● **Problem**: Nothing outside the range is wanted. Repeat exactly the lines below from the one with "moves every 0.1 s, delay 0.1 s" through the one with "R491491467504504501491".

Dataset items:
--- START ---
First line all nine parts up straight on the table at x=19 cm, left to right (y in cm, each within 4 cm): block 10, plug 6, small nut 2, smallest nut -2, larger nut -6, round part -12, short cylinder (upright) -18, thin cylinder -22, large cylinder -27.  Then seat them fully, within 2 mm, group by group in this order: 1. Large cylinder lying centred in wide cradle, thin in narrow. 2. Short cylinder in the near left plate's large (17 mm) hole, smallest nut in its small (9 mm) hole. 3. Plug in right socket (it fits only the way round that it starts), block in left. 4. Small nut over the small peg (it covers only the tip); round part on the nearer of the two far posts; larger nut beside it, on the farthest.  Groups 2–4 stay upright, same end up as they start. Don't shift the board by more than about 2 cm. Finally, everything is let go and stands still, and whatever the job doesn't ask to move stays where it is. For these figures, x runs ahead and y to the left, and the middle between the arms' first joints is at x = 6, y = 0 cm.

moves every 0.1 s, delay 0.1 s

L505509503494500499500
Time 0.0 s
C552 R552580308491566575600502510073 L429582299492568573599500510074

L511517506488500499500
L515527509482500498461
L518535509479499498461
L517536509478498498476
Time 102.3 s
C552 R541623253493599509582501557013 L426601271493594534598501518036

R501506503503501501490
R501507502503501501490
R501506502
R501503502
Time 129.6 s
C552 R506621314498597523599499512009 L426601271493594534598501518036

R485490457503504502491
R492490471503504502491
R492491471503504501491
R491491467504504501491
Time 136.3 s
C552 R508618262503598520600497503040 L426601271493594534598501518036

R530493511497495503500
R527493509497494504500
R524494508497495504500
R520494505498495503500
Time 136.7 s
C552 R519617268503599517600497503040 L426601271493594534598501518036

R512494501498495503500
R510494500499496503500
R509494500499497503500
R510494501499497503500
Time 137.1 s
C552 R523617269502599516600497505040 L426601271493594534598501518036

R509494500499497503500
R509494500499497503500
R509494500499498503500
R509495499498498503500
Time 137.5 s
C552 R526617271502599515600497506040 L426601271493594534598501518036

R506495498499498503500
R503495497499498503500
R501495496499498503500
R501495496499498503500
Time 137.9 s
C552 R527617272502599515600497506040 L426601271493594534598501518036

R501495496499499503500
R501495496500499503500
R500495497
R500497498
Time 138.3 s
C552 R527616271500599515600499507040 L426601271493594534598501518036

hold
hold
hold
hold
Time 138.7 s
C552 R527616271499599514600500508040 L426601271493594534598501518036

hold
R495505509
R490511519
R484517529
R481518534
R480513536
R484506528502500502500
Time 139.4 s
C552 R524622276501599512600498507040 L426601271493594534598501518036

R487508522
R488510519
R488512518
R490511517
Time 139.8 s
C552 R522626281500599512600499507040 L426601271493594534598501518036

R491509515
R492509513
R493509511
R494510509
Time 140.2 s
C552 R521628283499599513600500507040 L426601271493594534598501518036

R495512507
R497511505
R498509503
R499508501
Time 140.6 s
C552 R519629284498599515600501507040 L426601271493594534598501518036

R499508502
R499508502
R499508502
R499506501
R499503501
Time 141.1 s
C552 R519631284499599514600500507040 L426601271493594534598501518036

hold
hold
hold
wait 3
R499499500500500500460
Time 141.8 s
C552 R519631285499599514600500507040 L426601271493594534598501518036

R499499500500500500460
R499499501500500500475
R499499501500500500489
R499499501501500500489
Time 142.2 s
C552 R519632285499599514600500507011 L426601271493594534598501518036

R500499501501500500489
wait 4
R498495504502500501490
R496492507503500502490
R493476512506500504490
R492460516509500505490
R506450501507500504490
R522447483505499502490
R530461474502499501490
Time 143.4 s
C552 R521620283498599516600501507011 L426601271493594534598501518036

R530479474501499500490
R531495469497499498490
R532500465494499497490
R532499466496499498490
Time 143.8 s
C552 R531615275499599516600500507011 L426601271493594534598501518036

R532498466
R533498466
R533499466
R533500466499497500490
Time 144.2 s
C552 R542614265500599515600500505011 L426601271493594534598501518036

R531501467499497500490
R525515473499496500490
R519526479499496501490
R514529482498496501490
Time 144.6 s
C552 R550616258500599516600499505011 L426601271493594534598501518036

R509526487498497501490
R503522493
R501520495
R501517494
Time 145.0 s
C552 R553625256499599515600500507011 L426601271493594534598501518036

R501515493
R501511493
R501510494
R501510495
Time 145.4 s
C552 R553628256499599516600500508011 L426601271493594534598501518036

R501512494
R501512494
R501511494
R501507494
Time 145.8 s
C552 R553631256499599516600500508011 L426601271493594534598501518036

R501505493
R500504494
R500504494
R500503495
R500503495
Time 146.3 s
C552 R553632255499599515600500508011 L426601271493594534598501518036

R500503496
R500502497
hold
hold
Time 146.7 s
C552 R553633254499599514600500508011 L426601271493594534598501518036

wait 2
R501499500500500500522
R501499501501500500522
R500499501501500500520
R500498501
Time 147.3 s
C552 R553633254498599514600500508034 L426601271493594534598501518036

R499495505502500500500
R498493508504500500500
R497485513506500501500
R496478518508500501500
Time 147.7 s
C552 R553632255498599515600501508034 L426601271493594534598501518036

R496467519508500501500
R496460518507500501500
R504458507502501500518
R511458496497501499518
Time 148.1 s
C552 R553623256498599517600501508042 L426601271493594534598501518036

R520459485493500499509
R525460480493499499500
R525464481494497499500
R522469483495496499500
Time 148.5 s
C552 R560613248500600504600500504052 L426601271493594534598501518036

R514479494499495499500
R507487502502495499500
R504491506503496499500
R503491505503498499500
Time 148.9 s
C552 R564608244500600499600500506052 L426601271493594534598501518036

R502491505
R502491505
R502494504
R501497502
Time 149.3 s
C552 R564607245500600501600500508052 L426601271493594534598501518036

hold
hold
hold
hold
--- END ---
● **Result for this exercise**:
moves every 0.1 s, delay 0.1 s

L505509503494500499500
Time 0.0 s
C552 R552580308491566575600502510073 L429582299492568573599500510074

L511517506488500499500
L515527509482500498461
L518535509479499498461
L517536509478498498476
Time 102.3 s
C552 R541623253493599509582501557013 L426601271493594534598501518036

R501506503503501501490
R501507502503501501490
R501506502
R501503502
Time 129.6 s
C552 R506621314498597523599499512009 L426601271493594534598501518036

R485490457503504502491
R492490471503504502491
R492491471503504501491
R491491467504504501491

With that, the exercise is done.